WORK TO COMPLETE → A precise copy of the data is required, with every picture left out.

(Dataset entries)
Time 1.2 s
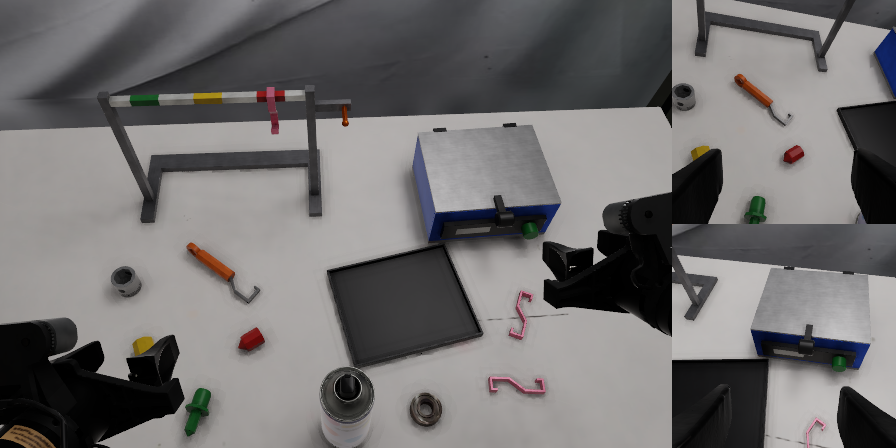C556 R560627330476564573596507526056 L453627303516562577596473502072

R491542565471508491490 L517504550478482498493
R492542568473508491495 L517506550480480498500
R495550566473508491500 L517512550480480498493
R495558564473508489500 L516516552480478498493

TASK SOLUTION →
Time 1.2 s
C556 R560627330476564573596507526056 L453627303516562577596473502072

R491542565471508491490 L517504550478482498493
R492542568473508491495 L517506550480480498500
R495550566473508491500 L517512550480480498493
R495558564473508489500 L516516552480478498493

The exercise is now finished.